グッド・マガジンとアップワージー、コマース事業に進出

パブリッシャーが、社会意識や倫理的な責任に取り組みながら、コマース収益を追求する方法はあるのだろうか。グッド・メディア・グループ(Good Media Group)は、それを解明しようとしている。

アップワージー(Upworthy)やグッド・マガジン(Good Magazine)の親会社であるグッド・メディア・グループは2018年6月19日、倫理的な製品を作るソーシャル・インプリンツ(Social Imprints)と共同で、衣料ブランドであるパブリック・サービス・アパレル・サプライ・カンパニー(Public Service Apparel Supply Company:以下、PSA)を立ち上げると発表した。

PSAは「ヘイトをヘイトする」といった態度表明のスローガンや中間選挙の投票を呼びかける「11月6日」という日付などをあしらったTシャツ(29ドル)、バッジ(10ドル)、トートバッグ(19ドル)など、6点の製品ラインでスタートする。

グッド・メディア・グループのマーケティング戦略グループの一環だが、PSAには、編集、マーケティング、クリエイティブ、デザインなど、ほかの部門からも人員が集まっている。保管とフルフィルメントはソーシャル・インプリンツが行い、クリエイティブ方面はグッド・メディア・グループのデザイナー、編集者、マーケターが担当する。

PSAが取り組む大義

PSAはさまざまな大義に取り組む。今後3カ月間、草の根の組織や活動家にトレーニング、リソース、ネットワーキング支援などを提供する非営利団体、ザ・センター・フォー・コミュニティ・チェンジ・アクション(The Center for Community Change Action)に収益の10%を提供する。ソーシャル・インプリンツの従業員は、薬物乱用やホームレス化に苦しんだことがあったり、高校を卒業していなかったりと、潜在的な問題を抱えている成人たちが中心だ。

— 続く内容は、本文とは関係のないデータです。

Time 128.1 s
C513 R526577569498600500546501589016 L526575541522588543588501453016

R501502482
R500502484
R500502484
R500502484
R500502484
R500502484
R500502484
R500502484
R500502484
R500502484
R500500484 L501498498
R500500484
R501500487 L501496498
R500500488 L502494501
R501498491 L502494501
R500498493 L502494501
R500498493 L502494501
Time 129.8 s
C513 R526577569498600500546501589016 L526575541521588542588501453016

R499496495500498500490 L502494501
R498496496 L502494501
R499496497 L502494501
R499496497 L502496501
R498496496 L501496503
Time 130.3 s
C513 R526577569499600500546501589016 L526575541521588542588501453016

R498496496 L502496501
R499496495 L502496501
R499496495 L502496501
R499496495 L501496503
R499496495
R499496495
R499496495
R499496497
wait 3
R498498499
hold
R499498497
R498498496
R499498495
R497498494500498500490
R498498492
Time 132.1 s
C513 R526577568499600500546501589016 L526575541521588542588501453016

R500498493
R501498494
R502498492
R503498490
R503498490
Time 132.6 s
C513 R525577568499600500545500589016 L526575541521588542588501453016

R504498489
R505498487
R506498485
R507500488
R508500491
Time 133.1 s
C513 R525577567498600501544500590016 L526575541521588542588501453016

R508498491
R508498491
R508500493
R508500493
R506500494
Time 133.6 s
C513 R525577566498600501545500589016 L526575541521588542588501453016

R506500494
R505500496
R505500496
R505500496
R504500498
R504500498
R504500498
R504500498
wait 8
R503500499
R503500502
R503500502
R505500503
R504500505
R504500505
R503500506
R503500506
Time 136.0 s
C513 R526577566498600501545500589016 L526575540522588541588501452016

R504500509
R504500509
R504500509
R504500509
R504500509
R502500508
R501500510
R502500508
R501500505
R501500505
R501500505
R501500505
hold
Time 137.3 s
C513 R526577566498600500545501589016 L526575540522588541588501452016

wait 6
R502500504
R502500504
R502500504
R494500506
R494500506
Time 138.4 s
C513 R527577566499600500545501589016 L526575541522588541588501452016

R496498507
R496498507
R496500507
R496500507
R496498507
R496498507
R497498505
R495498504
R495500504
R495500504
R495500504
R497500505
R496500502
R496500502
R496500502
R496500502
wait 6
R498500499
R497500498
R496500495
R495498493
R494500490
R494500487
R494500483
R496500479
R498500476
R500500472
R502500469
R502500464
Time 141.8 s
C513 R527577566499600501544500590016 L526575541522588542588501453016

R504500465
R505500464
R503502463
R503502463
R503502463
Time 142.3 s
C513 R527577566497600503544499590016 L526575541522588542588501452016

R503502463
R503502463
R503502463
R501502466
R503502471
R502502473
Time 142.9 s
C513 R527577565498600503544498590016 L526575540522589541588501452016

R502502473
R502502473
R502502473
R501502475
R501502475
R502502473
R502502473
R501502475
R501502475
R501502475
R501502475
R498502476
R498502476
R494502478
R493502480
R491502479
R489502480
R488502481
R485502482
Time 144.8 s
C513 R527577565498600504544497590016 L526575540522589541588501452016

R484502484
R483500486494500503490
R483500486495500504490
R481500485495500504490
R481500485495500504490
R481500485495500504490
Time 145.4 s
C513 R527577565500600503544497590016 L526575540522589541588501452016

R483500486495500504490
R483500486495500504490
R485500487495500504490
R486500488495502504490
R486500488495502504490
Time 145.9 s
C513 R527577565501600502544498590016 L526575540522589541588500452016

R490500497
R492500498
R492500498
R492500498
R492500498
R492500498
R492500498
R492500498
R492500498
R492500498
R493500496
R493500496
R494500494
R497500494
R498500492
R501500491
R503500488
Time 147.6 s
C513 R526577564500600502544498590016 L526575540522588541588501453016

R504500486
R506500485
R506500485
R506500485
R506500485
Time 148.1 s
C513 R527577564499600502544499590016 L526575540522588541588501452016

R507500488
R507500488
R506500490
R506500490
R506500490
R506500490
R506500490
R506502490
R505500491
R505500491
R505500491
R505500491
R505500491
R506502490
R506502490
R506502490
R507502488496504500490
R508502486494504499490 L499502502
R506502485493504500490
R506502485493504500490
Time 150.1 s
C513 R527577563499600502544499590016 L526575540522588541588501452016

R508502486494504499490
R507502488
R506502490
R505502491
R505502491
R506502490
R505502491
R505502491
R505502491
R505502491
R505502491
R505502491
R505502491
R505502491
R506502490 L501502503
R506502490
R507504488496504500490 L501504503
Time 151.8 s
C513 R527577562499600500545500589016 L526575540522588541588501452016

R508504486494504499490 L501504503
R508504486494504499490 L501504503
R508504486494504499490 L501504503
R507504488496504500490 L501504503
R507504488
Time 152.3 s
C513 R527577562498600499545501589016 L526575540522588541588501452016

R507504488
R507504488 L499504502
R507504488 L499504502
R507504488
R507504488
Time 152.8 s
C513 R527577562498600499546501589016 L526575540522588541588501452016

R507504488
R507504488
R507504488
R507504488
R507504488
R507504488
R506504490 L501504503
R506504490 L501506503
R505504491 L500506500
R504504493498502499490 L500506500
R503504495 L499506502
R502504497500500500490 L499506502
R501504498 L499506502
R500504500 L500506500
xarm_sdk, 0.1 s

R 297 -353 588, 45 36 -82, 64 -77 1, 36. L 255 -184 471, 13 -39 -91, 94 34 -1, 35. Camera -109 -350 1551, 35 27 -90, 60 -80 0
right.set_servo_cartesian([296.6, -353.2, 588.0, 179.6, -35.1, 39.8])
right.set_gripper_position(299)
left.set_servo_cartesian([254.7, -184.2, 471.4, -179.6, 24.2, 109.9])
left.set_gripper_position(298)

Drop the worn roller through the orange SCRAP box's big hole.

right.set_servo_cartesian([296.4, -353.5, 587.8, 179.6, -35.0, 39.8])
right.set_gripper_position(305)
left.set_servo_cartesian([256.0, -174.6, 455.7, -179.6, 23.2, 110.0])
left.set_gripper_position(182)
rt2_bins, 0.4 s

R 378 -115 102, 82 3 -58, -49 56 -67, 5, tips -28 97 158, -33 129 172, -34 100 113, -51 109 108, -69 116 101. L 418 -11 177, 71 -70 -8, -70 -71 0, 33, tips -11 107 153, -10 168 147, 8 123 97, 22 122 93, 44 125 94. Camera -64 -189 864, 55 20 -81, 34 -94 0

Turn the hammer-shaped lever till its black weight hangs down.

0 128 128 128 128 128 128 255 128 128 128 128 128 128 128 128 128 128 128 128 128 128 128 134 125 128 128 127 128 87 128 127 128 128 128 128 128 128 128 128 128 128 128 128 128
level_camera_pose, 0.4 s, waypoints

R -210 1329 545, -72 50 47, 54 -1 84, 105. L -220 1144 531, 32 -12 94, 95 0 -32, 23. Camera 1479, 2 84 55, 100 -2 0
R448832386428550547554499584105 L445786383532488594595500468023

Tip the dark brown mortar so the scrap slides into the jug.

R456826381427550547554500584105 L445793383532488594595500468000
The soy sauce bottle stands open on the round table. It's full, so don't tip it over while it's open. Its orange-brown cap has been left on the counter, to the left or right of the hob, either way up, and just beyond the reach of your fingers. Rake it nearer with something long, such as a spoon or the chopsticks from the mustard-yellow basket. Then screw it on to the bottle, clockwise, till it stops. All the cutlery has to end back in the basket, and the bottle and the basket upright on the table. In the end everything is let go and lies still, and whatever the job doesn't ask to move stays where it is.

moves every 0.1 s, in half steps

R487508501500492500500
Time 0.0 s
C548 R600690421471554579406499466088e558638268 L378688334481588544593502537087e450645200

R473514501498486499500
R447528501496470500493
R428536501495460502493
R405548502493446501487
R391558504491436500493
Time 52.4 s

グッド・メディア・グループは、Facebookがオーディエンス構築するところではなくなりブランデッドコンテンツ配信の費用が高くなるなか、収益を多様化し、インターネットを超えてブランドを拡大する可能性をPSAに見いだしている。現在は、ブランデッドコンテンツが収益の60%。あと、倫理的で持続可能な事業運営をクライアントに助言するコンサルタント業が25%あり、ほかにプログラマティックなどから収益を得ている。

「Tシャツやボタンやバッジを身につけるのは、FacebookやTwitterでシェアするのと同じだ」と、グッド・メディア・グループで戦略とマーケティングの最高責任者を務めるジェン・リンデナウアー氏はいう。「私たちが共有する価値を促進する機会だ」

プロモーションの方法

PSAは独立したデジタルストアと、グッド・メディア・グループの両サイトのストアでプロモーションを実施する。人々に製品を見てもらうため、両サイトが定期的にPSAのパートナーに関する記事を書いたり、Facebookなどのソーシャルプラットフォームで有料プロモーションを使ったりする。

グッド・メディア・グループはまた、PSAやPSAの使命に沿った事柄を扱った記事を読んでいるサイト訪問者に、プログラマティックによるターゲティングを実施する。たとえば、里子として育ち、里子にバックパックを提供する非営利団体を設立したロブ・シアー氏の記事などにPSAの広告を掲出する。

PSAの立ち上げによりグッド・メディア・グループは、ニューヨーク・タイムズ(The New York Times)ザ・チャイブ(theCHIVE)といったオーディエンスのブランドへの熱意を利用して、コマースで収益拡大に取り組むパブリッシャーの仲間入りをする。PSAはいずれ、デザイナーや非営利団体などのサードパーティが慈善活動や問題提起の商品を販売するプラットフォームになるかもしれないと、リンデナウアー氏は語った。

「カルチャーは移り変わりが速い」と、リンデナウアー氏は続ける。そのうえで、「価値をシェアするという発想の優先度が低くなるとは考えられない」。